Choose plants with multi-seasonal interest for year-round appeal. Include varieties with contrasting textures, leaf shapes, flower color, berries, fall color, and attractive bark. Plant spring ephemerals such as trillium, snowdrops, winter aconite, and cyclamen that will go dormant in summer and intersperse ground cover plants such as sweet woodruff, wild strawberry, and ginger that will continue to provide interest through summer and fall. Incorporate broadleaf evergreens and conifers that will keep their foliage year-round.
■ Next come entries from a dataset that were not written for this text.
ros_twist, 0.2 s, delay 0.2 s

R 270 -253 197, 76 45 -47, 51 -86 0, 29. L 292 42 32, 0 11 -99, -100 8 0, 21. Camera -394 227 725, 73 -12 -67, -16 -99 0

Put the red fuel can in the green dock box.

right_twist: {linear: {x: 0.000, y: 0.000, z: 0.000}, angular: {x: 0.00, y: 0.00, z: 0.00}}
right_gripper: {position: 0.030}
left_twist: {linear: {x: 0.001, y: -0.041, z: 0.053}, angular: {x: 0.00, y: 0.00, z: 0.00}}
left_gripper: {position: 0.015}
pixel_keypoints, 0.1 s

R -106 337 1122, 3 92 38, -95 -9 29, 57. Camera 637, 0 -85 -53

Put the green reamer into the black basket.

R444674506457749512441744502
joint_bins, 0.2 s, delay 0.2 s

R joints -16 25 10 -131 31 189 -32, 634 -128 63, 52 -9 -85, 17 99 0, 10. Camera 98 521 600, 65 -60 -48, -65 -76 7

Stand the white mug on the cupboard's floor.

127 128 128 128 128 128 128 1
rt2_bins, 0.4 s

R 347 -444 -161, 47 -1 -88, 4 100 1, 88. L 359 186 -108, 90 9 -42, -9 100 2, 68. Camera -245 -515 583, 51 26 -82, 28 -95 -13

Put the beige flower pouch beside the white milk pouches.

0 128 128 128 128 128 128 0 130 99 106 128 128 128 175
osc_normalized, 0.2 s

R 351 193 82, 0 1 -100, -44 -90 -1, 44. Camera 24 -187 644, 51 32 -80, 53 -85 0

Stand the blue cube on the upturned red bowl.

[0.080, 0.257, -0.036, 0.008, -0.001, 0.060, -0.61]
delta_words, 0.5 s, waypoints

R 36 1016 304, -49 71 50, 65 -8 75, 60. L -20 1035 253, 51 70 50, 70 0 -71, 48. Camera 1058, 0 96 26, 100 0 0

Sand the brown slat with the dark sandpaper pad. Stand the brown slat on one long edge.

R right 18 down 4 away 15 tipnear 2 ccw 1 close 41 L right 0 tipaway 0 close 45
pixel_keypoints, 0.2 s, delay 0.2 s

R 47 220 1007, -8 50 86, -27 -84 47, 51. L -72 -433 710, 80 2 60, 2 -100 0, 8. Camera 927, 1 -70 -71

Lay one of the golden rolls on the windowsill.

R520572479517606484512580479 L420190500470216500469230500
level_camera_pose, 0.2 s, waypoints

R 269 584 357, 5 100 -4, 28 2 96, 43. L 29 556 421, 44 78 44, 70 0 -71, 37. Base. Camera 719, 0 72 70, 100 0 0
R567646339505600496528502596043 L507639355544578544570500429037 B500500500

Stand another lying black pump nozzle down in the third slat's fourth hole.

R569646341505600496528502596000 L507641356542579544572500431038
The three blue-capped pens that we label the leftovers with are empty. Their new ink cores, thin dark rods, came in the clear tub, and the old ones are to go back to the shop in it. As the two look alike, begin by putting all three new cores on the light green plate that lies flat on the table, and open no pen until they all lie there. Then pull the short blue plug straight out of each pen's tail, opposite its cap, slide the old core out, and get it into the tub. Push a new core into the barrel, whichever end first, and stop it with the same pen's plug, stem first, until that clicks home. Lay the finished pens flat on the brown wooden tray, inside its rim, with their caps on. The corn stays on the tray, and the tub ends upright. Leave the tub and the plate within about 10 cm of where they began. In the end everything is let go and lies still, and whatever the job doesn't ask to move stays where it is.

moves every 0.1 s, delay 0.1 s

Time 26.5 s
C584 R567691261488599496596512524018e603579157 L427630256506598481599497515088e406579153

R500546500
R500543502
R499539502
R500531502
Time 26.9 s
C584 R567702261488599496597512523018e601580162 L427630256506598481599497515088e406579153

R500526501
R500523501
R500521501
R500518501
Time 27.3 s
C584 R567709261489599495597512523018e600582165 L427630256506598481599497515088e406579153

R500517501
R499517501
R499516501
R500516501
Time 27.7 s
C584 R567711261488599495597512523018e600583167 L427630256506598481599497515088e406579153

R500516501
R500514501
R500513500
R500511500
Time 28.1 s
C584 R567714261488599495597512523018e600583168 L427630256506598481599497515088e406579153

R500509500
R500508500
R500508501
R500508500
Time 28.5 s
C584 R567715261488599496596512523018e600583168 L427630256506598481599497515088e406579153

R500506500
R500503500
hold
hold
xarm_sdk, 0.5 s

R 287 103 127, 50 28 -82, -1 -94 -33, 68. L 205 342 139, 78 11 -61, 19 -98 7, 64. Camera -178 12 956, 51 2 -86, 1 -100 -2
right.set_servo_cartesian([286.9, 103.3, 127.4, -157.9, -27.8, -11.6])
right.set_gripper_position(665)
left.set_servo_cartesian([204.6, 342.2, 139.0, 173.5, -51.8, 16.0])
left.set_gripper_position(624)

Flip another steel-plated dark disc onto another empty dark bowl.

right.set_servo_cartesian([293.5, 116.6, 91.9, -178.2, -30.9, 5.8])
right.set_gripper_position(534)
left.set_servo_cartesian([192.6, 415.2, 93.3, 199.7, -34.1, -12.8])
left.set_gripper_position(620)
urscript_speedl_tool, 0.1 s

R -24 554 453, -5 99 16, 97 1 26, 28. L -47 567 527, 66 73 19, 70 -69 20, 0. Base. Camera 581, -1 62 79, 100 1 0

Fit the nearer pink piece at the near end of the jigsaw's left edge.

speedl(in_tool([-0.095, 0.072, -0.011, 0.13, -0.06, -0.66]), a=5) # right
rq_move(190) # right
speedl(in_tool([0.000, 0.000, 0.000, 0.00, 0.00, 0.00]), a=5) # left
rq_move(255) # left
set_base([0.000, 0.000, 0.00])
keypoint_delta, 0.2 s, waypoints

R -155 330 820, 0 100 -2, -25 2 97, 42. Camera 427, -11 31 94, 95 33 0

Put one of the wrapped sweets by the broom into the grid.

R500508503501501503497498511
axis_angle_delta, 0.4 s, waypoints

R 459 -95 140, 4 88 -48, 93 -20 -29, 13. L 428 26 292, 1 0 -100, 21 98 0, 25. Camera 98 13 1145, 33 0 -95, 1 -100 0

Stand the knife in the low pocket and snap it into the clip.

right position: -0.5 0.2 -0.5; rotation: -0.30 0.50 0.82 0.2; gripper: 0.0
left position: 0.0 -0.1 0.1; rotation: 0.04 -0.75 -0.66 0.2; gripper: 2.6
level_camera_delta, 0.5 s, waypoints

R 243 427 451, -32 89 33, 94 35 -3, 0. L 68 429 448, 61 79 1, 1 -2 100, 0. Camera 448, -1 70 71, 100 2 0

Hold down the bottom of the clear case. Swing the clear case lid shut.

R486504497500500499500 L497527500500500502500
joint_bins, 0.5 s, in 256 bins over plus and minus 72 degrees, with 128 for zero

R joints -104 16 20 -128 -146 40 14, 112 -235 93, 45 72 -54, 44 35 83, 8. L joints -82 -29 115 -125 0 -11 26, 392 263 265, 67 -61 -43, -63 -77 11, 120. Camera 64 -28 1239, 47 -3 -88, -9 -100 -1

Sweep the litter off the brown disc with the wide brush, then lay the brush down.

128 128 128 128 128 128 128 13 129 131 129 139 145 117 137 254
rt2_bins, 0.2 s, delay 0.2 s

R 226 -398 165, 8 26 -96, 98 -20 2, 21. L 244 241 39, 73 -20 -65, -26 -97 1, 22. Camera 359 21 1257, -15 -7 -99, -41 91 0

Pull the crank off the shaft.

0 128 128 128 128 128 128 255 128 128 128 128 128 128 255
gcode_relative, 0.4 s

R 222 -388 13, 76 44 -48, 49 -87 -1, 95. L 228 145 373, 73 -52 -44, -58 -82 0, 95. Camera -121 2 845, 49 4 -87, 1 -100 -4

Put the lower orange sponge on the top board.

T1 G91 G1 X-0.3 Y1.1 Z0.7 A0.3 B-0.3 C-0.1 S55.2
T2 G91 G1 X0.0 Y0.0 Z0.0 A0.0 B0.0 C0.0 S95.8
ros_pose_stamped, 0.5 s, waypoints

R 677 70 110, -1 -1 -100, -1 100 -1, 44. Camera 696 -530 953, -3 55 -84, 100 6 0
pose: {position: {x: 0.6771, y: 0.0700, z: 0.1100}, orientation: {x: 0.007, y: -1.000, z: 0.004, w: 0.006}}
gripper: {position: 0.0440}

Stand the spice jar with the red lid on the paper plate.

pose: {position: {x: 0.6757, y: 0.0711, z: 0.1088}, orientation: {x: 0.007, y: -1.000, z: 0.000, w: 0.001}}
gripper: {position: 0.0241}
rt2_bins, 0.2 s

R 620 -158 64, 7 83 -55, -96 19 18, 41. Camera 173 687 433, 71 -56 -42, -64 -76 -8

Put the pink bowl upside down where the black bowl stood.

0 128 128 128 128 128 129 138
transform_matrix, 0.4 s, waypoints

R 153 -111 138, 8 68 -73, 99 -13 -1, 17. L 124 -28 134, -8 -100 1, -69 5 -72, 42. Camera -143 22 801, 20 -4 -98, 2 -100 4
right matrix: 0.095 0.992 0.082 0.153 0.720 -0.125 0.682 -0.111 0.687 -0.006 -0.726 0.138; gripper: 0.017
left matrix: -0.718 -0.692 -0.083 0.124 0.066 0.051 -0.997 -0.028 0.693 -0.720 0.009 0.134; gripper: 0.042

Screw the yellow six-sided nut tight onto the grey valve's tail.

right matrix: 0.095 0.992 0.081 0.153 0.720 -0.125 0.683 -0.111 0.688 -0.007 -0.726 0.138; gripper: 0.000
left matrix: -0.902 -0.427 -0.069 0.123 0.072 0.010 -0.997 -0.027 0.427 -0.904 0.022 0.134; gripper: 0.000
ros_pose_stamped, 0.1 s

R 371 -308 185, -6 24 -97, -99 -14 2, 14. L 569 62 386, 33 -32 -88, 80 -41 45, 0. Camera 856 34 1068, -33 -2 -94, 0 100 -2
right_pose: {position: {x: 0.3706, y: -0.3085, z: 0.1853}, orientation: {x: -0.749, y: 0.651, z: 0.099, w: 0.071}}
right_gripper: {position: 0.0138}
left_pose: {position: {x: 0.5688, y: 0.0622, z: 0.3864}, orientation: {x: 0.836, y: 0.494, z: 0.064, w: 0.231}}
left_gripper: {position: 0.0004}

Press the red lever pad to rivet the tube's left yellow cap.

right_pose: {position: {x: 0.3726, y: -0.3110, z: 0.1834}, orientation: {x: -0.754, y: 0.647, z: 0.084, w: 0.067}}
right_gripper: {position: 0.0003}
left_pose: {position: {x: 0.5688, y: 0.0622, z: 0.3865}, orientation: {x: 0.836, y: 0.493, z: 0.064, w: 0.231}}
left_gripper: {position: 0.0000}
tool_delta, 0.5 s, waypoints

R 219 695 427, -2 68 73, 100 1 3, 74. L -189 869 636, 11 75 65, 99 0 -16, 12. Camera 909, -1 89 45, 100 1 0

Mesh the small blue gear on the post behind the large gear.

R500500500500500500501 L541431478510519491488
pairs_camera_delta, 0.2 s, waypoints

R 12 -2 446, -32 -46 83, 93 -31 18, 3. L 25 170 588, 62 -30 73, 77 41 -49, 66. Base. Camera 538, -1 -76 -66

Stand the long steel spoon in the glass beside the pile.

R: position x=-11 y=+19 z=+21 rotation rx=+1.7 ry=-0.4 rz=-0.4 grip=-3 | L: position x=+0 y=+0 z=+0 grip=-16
Planting underneath trees.

Areas under trees can be difficult to plant and maintain. Trees have dense root systems that force other plants to compete for water and nutrients. Choose smaller perennials and bulbs and avoid damaging tree roots when planting. Some of the best plants for underneath trees and other challenging dry shade areas include ajuga, bishop’s hat, cyclamen, lily of the valley, liriope, snowdrops, sweet woodruff, vinca, violet, wild strawberry and windflower. (See: Underplanting Large Trees: 5 Expert Tips)

Include ferns.

Ferns are an integral part of woodland landscapes. Include native ferns and varieties in different sizes, leaf shapes and textures for contrast. (See: 15 Best Ferns to Grow Outdoors for ideas.)


TREES Birch, cherry, crabapple, dogwood, Japanese maple, maple, oak, redbud, serviceberry, stewartia
SHRUBS Azalea, camellia, hydrangea, mountain laurel, pieris, red twig dogwood, rhododendron, spicebush, viburnum, witch hazel
PERENNIALS Astilbe, bishop’s hat, black cohosh, bleeding heart, bluebell, columbine, coral bells, ferns, foamflower, foxglove, geranium, hellebore, hosta, lungwort, meadow rue, phlox, primrose, Siberian bugloss, Solomon’s seal, spiderwort, winter aconite
GROUND COVERS Ajuga, ginger, lamium, lily of the valley, liriope, trillium, sweet cicely, sweet woodruff, violet, wild strawberry
BULBS Anemone, crocus, cyclamen, daffodil, dwarf iris, erythronium, fritillaria, glory-of-the-snow, muscari, snowdrop


Photo: Kevin Lee Jacobs. (See more of this garden)

A woodland landscape is lower maintenance than many other types of gardens. Allow your yard to retain a naturalistic appearance.


If tree canopies become too dense, they can be thinned out to allow more dappled light. This may require an experienced arborist. For trees and shrubs, cut out dead, diseased or broken branches. Evaluate plants on an individual basis to determine the best time to prune.

Fall cleanup.

Woodland plants are nourished in their native habitat by leaves that fall to the forest floor and decompose into the soil to feed plants. In fall, clean off pathways, patios, and other trafficked areas and rake leaves into garden beds. The leaf litter will decompose, providing nutrients and helping to insulate plants over the winter. Leaves can be shredded with a lawn mower to aid decomposition.

Spring maintenance.

In spring, remove leaves from around the base of plants. Leaves may develop a matted layer that should be aerated or broken up. Garden beds will eventually need little or no supplemental compost or other nutrients, as decayed leaves will continue to feed plants throughout the growing season.